Every variant is validated to produce identical results to the original TPC-H query:

  • Exact row counts match

  • Column values match within floating-point tolerance

  • Sort order preserved where specified

  • Automated validation in test suite

SQL Standard Compliance

All transformations use SQL:2016 standard features:

  • No database-specific extensions

  • No vendor-specific optimizations

  • Portable across DuckDB, ClickHouse, Snowflake, BigQuery, Redshift, and other SQL:2016 compliant databases

  • No proprietary hints or directives

TPC-H Integration

TPC-Havoc inherits all TPC-H infrastructure:

  • Uses identical data and schema as TPC-H

  • Same scale factors (0.001 to 1000+)

  • Same data generation tools

  • No additional data preparation required

Query Catalog

Simple Aggregation Queries

  • Q1, Q6: Aggregation syntax variations, window functions, CTEs

Join-Heavy Queries

  • Q3, Q5, Q7, Q8, Q9, Q10, Q12, Q14: JOIN syntax variations, subquery conversions

Subquery-Intensive Queries

  • Q2, Q4, Q11, Q16, Q17, Q18, Q20, Q21, Q22: Subquery transformations, EXISTS ↔ IN conversions

Complex Aggregation Queries

  • Q13, Q15: Multi-level aggregation patterns, derived tables

Set Operation Queries

  • Q19: Complex OR conditions, UNION splits, CASE expressions

CLI Usage

# Run all TPC-Havoc queries
benchbox run tpchavoc --platform duckdb --scale-factor 1.0

# Run specific query variants
benchbox run tpchavoc --platform clickhouse --queries Q1_V1,Q1_V2,Q1_V3

# Run all variants of specific queries
benchbox run tpchavoc --platform duckdb --query-pattern "Q8_V*"

# Compare variance across queries
benchbox run tpchavoc --platform snowflake --analyze-variance

Performance Characteristics

Expected Query Time Variance

Optimizer Quality

Typical Variance

Description

Excellent

1.0-1.5x

Recognizes most equivalences

Good

1.5-3.0x

Handles common patterns well

Fair

3.0-5.0x

Struggles with some syntax

Poor

5.0x+

Significant optimization gaps

Scale Factor Recommendations

  • 0.01: Development, fast iteration (< 1 minute per variant)

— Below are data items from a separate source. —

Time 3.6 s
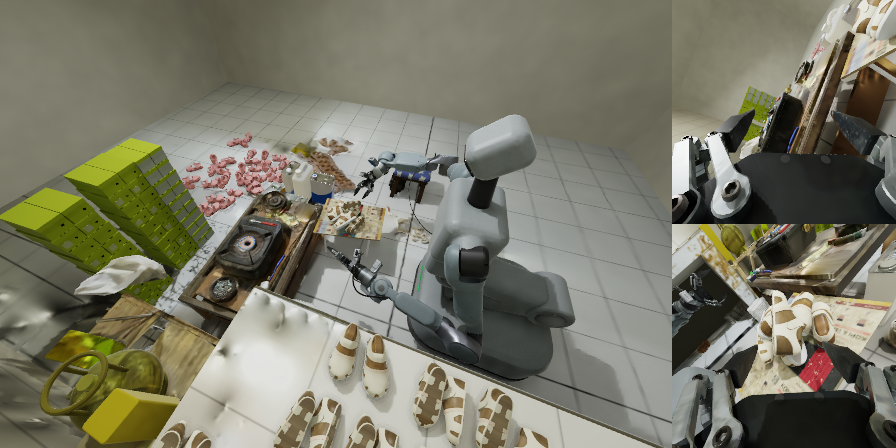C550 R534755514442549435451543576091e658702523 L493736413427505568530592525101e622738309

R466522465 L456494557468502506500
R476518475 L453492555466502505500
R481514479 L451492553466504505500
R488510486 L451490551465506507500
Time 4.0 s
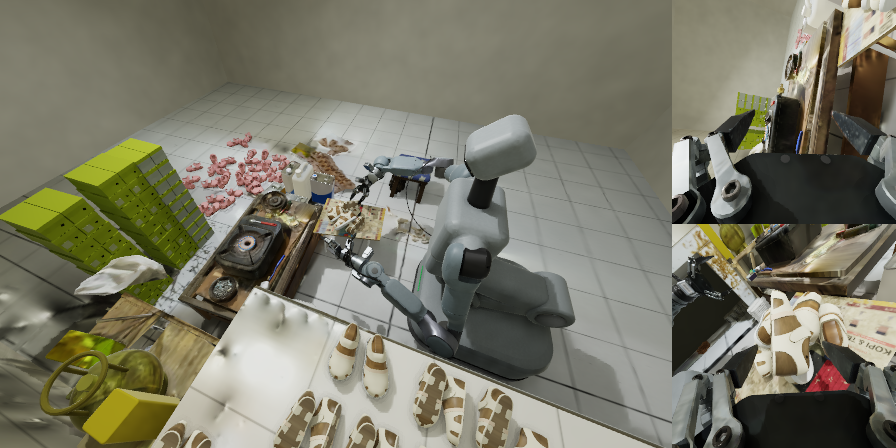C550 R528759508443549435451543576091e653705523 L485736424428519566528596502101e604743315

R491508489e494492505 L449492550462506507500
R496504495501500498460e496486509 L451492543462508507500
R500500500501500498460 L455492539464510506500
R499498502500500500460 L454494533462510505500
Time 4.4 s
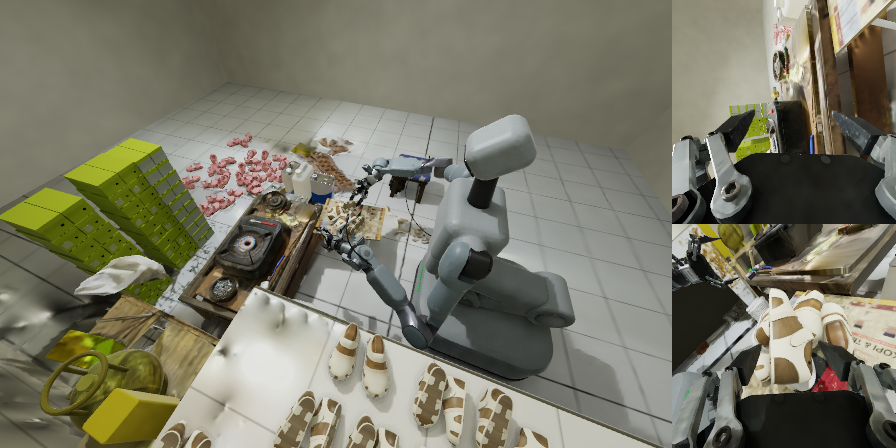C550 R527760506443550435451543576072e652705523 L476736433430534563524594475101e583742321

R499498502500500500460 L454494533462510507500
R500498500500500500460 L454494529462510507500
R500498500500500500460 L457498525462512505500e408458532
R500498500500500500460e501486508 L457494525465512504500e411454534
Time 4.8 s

  • 0.1: Integration testing (< 5 minutes per variant)

  • 1.0: Standard benchmarking (< 30 minutes per variant)

  • 10.0: Stress testing (hours per variant)

Limitations and Considerations

Experimental Status

TPC-Havoc is under active development. Current limitations:

  • Not all 220 variants implemented yet (progressive rollout)

  • Variant coverage varies by query complexity

  • Some transformations may not be applicable to all queries

  • Performance baselines still being established

Interpretation Guidelines

High variance doesn’t always mean bad optimizer:

  1. Expected variance: Some syntax genuinely requires different execution strategies

  2. Hardware effects: I/O, caching, and parallelism can introduce variance

  3. Data characteristics: Skewed data may cause legitimate plan differences

  4. Query complexity: Complex queries naturally show more variance

Use TPC-Havoc to:

  • Identify problematic patterns for further investigation

  • Track optimizer improvements over time

  • Compare relative maturity across databases

Don’t use TPC-Havoc to:

  • Make absolute “Database X is better” claims

  • Optimize individual queries (use TPC-H for that)

  • Replace comprehensive performance testing

API Reference

TPCHavoc Class

class TPCHavoc(BaseBenchmark):
    """TPC-Havoc optimizer stress testing benchmark."""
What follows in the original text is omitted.